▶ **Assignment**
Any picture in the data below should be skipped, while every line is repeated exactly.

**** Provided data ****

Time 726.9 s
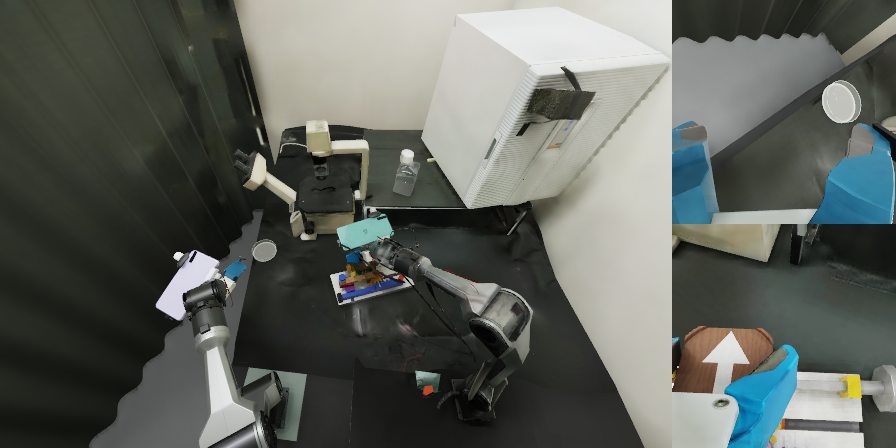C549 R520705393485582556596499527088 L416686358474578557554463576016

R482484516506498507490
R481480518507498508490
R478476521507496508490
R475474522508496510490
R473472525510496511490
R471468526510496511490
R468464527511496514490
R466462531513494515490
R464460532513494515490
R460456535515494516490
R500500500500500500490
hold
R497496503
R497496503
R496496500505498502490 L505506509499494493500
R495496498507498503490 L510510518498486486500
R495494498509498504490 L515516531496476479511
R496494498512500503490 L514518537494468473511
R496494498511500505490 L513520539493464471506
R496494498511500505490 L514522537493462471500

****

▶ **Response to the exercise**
Time 726.9 s
C549 R520705393485582556596499527088 L416686358474578557554463576016

R482484516506498507490
R481480518507498508490
R478476521507496508490
R475474522508496510490
R473472525510496511490
R471468526510496511490
R468464527511496514490
R466462531513494515490
R464460532513494515490
R460456535515494516490
R500500500500500500490
hold
R497496503
R497496503
R496496500505498502490 L505506509499494493500
R495496498507498503490 L510510518498486486500
R495494498509498504490 L515516531496476479511
R496494498512500503490 L514518537494468473511
R496494498511500505490 L513520539493464471506
R496494498511500505490 L514522537493462471500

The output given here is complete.